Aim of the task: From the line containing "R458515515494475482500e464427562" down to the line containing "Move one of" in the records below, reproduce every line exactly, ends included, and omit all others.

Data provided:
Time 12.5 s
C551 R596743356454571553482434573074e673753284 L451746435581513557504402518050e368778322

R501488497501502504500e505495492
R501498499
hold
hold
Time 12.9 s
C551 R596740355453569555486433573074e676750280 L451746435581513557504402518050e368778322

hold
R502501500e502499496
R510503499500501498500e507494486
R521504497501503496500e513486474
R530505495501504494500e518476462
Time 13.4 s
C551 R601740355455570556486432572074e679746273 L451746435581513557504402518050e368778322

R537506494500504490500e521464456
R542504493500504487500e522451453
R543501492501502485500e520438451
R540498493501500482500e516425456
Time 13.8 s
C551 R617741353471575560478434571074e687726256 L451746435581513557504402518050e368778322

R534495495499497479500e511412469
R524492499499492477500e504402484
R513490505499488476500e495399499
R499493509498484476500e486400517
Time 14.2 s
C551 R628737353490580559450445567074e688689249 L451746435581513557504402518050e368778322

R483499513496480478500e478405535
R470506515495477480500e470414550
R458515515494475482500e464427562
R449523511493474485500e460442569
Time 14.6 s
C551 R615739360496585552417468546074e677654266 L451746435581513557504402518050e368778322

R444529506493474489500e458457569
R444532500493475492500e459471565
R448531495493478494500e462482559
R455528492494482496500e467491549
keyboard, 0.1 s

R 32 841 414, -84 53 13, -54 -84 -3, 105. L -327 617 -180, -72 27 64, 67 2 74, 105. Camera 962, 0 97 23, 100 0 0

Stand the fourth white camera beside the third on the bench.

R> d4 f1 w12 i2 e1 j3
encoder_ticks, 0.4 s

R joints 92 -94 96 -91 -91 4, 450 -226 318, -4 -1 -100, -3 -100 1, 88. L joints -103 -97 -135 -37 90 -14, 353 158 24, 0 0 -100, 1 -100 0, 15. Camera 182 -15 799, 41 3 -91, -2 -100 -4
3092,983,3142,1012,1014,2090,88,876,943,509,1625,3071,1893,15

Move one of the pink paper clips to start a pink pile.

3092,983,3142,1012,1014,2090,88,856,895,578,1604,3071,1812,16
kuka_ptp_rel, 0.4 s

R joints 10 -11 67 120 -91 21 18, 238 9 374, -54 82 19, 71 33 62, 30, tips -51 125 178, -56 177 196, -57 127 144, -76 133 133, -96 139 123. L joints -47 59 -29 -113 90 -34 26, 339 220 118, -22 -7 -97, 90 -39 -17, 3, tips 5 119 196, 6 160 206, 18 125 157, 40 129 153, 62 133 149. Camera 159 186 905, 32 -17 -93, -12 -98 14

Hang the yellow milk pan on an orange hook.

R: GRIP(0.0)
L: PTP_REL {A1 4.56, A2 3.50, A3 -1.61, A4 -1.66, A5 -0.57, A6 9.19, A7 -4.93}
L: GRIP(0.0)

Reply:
R458515515494475482500e464427562
R449523511493474485500e460442569
Time 14.6 s
C551 R615739360496585552417468546074e677654266 L451746435581513557504402518050e368778322

R444529506493474489500e458457569
R444532500493475492500e459471565
R448531495493478494500e462482559
R455528492494482496500e467491549
keyboard, 0.1 s

R 32 841 414, -84 53 13, -54 -84 -3, 105. L -327 617 -180, -72 27 64, 67 2 74, 105. Camera 962, 0 97 23, 100 0 0

Stand the fourth white camera beside the third on the bench.

R> d4 f1 w12 i2 e1 j3
encoder_ticks, 0.4 s

R joints 92 -94 96 -91 -91 4, 450 -226 318, -4 -1 -100, -3 -100 1, 88. L joints -103 -97 -135 -37 90 -14, 353 158 24, 0 0 -100, 1 -100 0, 15. Camera 182 -15 799, 41 3 -91, -2 -100 -4
3092,983,3142,1012,1014,2090,88,876,943,509,1625,3071,1893,15

Move one of the pink paper clips to start a pink pile.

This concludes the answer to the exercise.